Project 1

• Course: CS584 - Machine Learning
• Instructor: Steve Avsec

Team Members

1. Munish Patel - [email protected] (A20544034)
2. Jaya Karthik Muppinidi - [email protected] (A20551726)
3. Meghana Mahamkali - [email protected] (A20564182)
4. Nirusha Mantralaya Ramesh - [email protected] (A20600814)

Linear Regression with ElasticNet Regularization

Project Overview

Linear regression with ElasticNet regularization (combination of L2 and L1 regularization) This project implements a ElasticNet Model, which combines L1 and L2 penalties to enhance model generalization and prevent overfitting. The model, developed from scratch in Python using NumPy, optimizes its parameters via gradient descent.

Usage

 # Fit and predict using the model
    model = ElasticNetModel(lambdas=0.1, l1_ratio=0.5, iterations=1000, learning_rate=0.001)
    results = model.fit(x_train_scaled, y_train)
    predictions = results.predict(x_test_scaled)

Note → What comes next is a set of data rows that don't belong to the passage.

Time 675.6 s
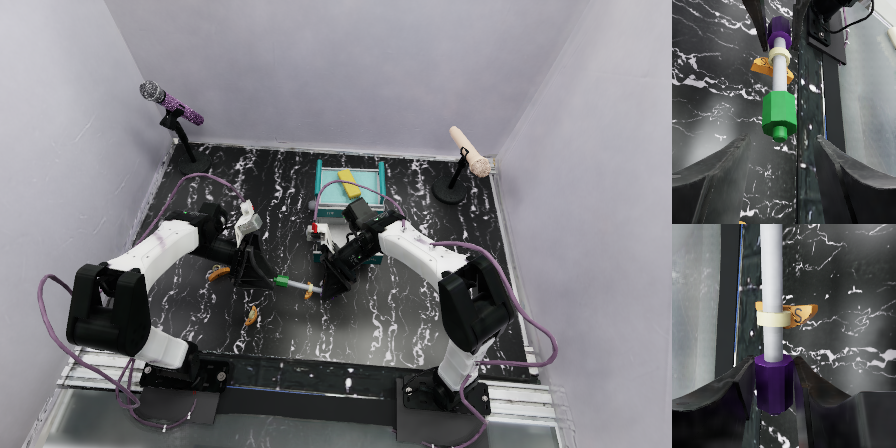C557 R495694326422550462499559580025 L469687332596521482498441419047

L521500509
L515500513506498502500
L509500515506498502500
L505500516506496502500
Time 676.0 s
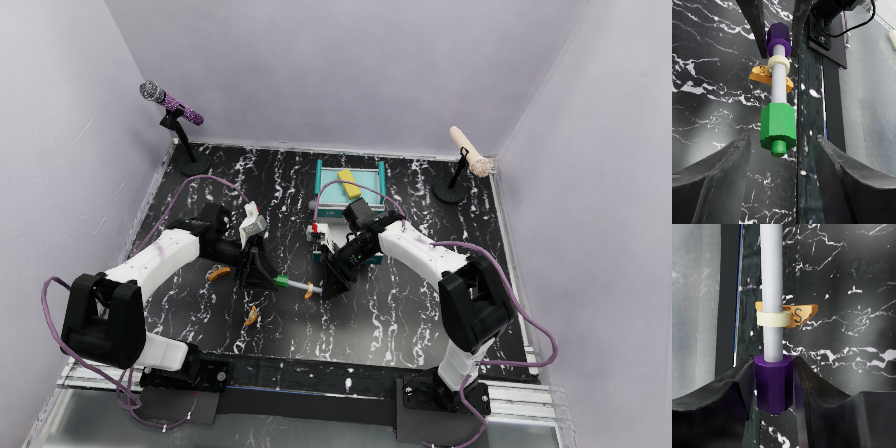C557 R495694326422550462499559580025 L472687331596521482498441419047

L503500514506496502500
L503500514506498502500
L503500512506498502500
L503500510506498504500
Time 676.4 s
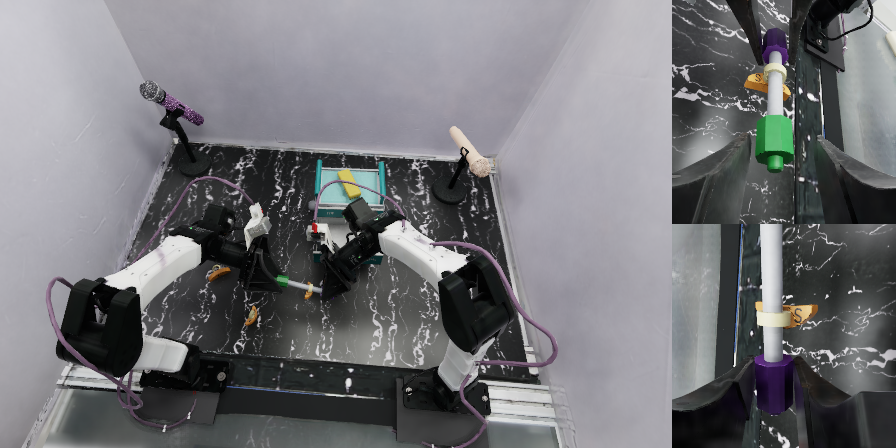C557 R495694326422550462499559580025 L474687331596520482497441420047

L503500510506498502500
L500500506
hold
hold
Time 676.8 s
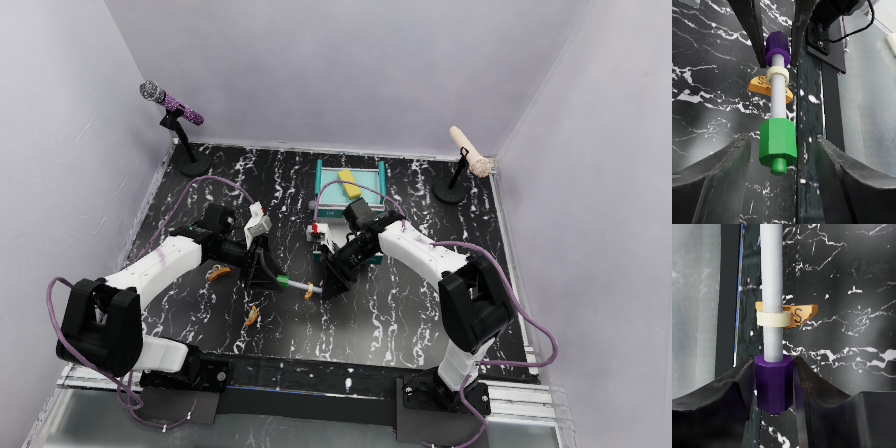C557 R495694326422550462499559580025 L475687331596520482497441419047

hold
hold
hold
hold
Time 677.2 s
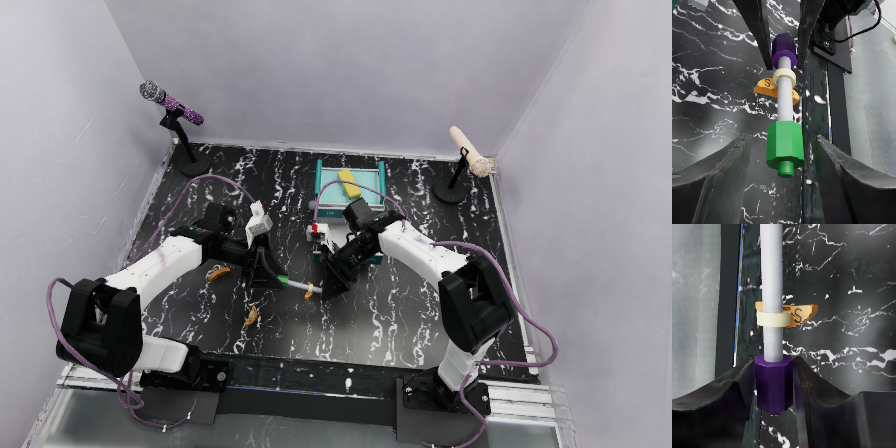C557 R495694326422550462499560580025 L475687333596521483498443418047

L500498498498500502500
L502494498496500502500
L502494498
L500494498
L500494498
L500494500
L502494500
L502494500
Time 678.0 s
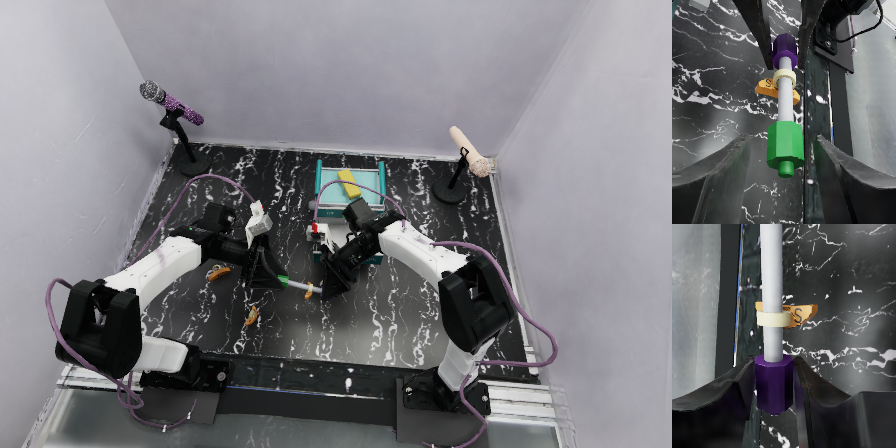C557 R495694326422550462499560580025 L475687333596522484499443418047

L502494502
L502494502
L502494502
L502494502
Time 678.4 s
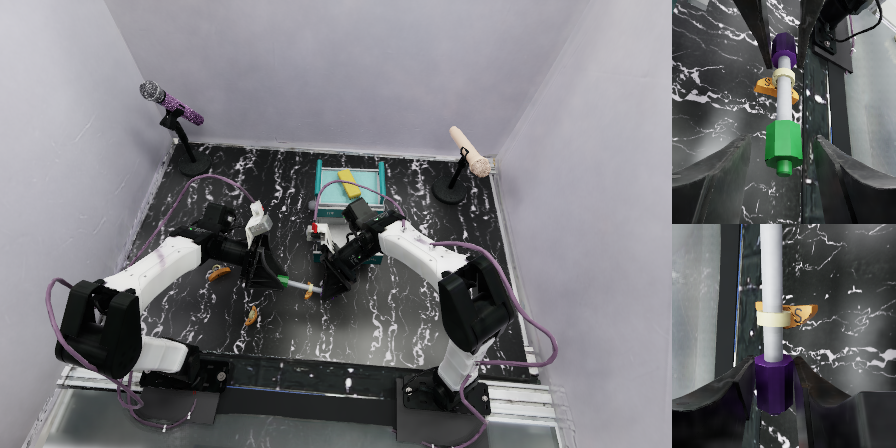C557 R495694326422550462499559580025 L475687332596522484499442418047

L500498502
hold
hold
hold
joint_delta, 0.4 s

    predicted_categories = np.clip(np.round(predictions), 0, len(label_encoder.classes_) - 1).astype(int)
    # Converting numeric predictions back to job role labels
    predicted_job_roles = label_encoder.inverse_transform(predicted_categories)
    
    print("Numerical Predictions:", predictions)
    print("Predicted Job Roles:", predicted_job_roles)

Initial Data Used

https://github.com/munishpatel/ML-DATA/blob/c9442334645ca2ac71820578d17125c630c6199f/mldata.csv

Explanation of the Model

1. What does the model you have implemented do and when should it be used?

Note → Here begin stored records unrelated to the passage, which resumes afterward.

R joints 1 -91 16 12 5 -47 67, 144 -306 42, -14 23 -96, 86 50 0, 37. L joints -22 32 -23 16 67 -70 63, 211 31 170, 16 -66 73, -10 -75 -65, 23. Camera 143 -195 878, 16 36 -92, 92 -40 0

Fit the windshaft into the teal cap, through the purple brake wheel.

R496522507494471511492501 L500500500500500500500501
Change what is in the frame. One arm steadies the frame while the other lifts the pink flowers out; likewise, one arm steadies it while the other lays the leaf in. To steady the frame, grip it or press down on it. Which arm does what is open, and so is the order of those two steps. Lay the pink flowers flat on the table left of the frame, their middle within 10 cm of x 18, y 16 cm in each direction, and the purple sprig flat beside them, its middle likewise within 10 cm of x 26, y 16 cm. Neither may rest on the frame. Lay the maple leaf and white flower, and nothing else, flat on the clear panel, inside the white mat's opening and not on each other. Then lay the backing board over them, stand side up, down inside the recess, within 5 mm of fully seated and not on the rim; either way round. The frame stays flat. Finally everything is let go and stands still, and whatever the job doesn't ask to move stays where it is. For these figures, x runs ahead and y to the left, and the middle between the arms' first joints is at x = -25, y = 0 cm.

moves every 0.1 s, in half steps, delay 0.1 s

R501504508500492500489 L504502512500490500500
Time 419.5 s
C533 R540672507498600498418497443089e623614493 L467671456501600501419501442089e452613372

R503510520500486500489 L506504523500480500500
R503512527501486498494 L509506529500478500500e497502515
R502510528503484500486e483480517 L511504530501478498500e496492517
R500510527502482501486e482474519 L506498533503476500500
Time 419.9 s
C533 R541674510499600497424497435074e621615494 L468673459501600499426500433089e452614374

• The ElasticNetModel implemented is a type of regularized linear regression that combines both L1 and L2 regularization.
• L1 Regularization (Lasso) helps in feature selection by shrinking some coefficients to zero, which is beneficial in models with high dimensionality.
• L2 Regularization (Ridge) tends to shrink coefficients evenly and helps in dealing with multicollinearity and model stability by keeping the coefficients small.
• The main reason behind using ElasticNet is to build a model with least complexity while excelling in occasions where features seem to relate or when there are more variables than cases. When it is desirable to decrease the model’s complexity with regards to the features contributing to collinearity, then ElasticNet can prove effective.
• ElasticNet is used when we suspect or know there is multicollinearity in your data, have a large number of features, some of which might be irrelevant, need a model that can perform feature selection to improve prediction accuracy.

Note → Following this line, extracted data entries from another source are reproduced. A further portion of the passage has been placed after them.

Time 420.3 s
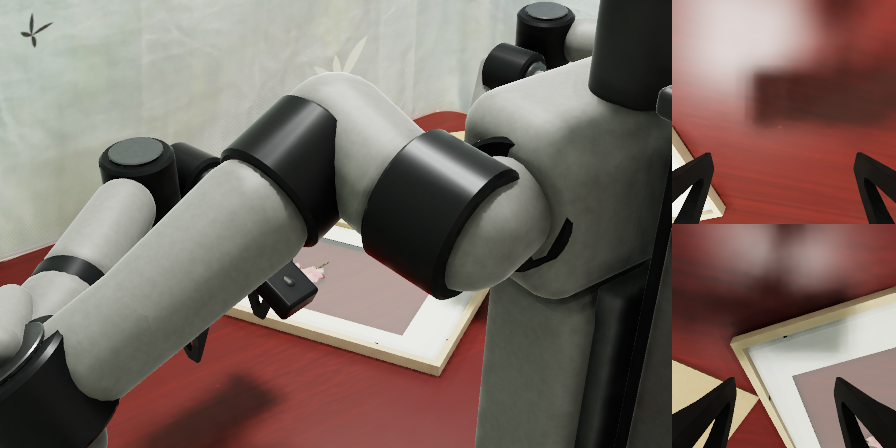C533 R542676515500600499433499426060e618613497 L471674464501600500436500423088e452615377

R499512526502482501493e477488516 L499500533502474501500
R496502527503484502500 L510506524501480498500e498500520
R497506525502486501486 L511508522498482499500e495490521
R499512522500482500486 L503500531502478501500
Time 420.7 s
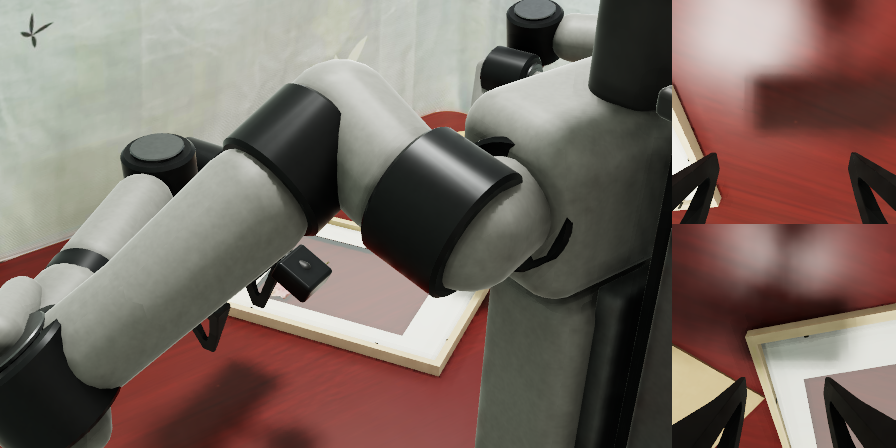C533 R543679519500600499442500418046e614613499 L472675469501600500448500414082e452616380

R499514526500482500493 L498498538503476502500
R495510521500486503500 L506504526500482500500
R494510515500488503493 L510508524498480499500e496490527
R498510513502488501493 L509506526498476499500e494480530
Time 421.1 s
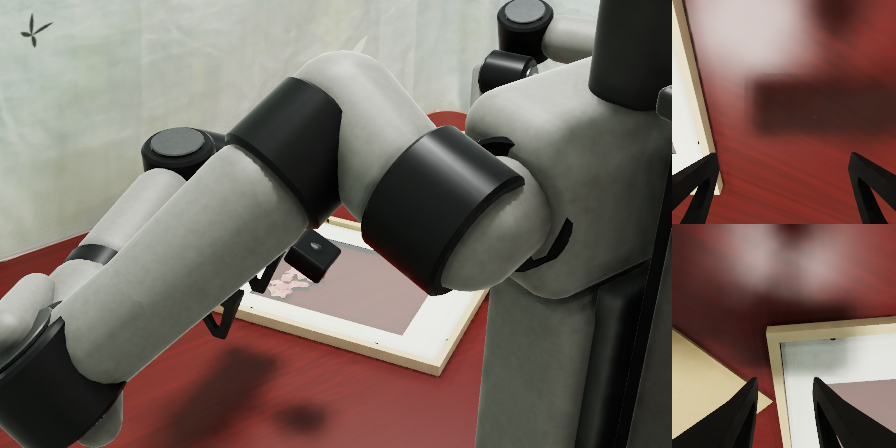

2. How did you test your model to determine if it is working reasonably correctly?

• We evaluated our model by training it on a dataset that predicts suggested job roles.
• To verify the models ability to generalize, we have divided the data into training sets and testing sets.
• Fit the model on the training data using results = model.fit(x_train_scaled, y_train).
• Make predictions on the testing data using results.predict(x_test_scaled).
• We tested tthe model in test.py using small_data.csv and also tested it in generate_regression_data.py where we generated random data and stored it in data.csv

3. What parameters have you exposed to users of your implementation in order to tune performance?

• lambdas: Controls the strength of the regularization. A higher value means more regularization.
• l1_ratio: Balances between L1 and L2 regularization.
• iterations: Determines the number of iterations in the gradient descent algorithm.
• learning_rate: Controls the step size at each iteration while moving toward a minimum of the loss function.
• Example Usage for random generated data:

      model = ElasticNetModel(lambdas=1.0, l1_ratio=0.5, iterations=1000, learning_rate=0.01)
      results = model.fit(X_scaled, y)
  
      predictions = results.predict(X_scaled)
  
      # Plotting the results
      plt.figure(figsize=(10, 6))
      plt.scatter(y, predictions, alpha=0.5)
      plt.title('Comparison of Actual and Predicted Values')
      plt.xlabel('Actual Values')
      plt.ylabel('Predicted Values')
      plt.plot([y.min(), y.max()], [y.min(), y.max()], 'k--', lw=4)  # Diagonal line for reference
      plt.grid(True)
      plt.show()
  
      print("Predictions:", predictions)
      print("Actuals:", y)
      return predictions, y
  
      predictions, actuals = test_model_with_generated_data('data.csv')

4. Are there specific inputs that your implementation has trouble with? Given more time, could you work around these or is it fundamental?

• Non-linear Relationships, The ElasticNetModel, being a linear model, inherently assumes that the relationships between the predictors and the response variable are linear. This assumption limits its ability to model complex, non-linear interactions effectively.
• High-dimensional Data, Although ElasticNet is designed to handle multicollinearity and can perform feature selection via L1 regularization, it might still struggle with very high-dimensional data (p >> n scenario), where the number of features far exceeds the number of observations.
• Categorical Features Handling, we used binary encoding, number encoding, dummy variable encoding in the implementation of the project, as we had more number of categorical features than numerical features in our dataset.
• Further regularization parameter tuning and potentially combining dimensionality reduction techniques like PCA (Principal Component Analysis) before applying ElasticNet could improve model performance.